Should I wait until I know all Hiragana and Katakana before starting Anki decks?

Hello everyone 🙂

I’m committing to memorizing 10 hiragana a week. I’ve started learning Japanese about a month ago and so far have memorized 30 Hiragana.

I figured once I’m done learning them, I’d then do Katakana and only then start Anki so that I can rely less on charts.

Is this a good approach or is it fine to start now and rely on a chart when I need to?

I don’t know any kanji but I plan to do wani kani as well.

My current workflow is:

– Pimsleur everyday
– Japanese tutor once a week

Not sure if I can really handle those two plus wanikani and anki on top. I’m okay with doing wani kani over anki or vice versa or whatever.

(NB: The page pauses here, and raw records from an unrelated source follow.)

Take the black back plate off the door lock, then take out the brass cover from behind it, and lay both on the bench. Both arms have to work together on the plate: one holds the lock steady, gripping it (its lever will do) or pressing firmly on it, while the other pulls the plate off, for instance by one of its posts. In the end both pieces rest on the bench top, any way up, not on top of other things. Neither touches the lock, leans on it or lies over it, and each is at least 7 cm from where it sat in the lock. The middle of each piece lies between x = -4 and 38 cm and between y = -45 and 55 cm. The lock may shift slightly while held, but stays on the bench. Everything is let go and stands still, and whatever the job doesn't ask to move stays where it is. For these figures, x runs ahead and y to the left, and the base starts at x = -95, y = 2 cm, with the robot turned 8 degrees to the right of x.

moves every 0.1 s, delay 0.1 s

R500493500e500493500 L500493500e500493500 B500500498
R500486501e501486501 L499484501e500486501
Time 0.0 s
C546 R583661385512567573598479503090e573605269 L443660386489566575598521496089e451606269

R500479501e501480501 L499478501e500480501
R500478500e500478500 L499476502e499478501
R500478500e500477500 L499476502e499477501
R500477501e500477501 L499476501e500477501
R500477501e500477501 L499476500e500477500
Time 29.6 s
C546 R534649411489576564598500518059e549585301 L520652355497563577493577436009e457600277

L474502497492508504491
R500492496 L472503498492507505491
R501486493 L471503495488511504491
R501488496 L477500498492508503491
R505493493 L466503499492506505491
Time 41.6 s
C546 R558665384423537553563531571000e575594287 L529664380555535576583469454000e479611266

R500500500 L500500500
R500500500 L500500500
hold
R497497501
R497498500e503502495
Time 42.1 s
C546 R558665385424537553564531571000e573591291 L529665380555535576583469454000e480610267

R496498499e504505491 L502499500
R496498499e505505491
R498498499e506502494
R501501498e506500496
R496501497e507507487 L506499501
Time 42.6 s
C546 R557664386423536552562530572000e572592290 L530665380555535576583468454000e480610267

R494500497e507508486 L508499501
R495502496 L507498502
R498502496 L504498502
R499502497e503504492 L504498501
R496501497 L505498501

Would love some advice 🙂 thanks everyone.

7 comments
  1. 10 a week is way too slow. Watch these two excellent videos from JapanesePod 101:

    [https://www.youtube.com/watch?v=6p9Il_j0zjc](https://www.youtube.com/watch?v=6p9Il_j0zjc)

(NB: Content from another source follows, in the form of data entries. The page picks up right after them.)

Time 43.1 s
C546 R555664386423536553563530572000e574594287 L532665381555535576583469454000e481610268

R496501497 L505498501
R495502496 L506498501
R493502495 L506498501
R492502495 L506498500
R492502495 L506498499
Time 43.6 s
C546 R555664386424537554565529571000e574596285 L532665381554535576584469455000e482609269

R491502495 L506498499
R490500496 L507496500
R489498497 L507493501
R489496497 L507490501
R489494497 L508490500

    [https://www.youtube.com/watch?v=s6DKRgtVLGA](https://www.youtube.com/watch?v=s6DKRgtVLGA)

    Make notes of the mnemonics, and you should be able to memorize both sets of kana in one day each.

    Next, drill your recognition every day on [https://realkana.com/](https://realkana.com/) Drill again and again and again, making sure you choose the option to use random fonts, until they’re embedded.

  2. You will need the kana to do wanikani. The pronunciation is completely written in hiragana on there

  3. Please don’t take this as an attack on you. So many learners come here with unrealistic expectations and become disheartened when they can’t understand ANYTHING after several months. 10 hiragana a week is not anywhere near enough to make any progress. Learning kana is the first 1% of the first 1% of learning Japanese. It shouldn’t take 10 weeks to complete. A dedicated learner can knock it out in 2-5 days and start learning vocabulary.

  4. > 10 hiragana a week

    Slow down speed demon! /s

    I don’t wanna be rude, but wasting 9 weeks on learning hiragana and katakana is way too slow, and I say this as a slow learner myself. Using other resources plus a kana chart will get you learning them *way* faster. You’ll know 90% of them before you realise it. Sure you won’t come across ヲ much in the wild, but filling in the gaps is easier than taking weeks and weeks to learn them.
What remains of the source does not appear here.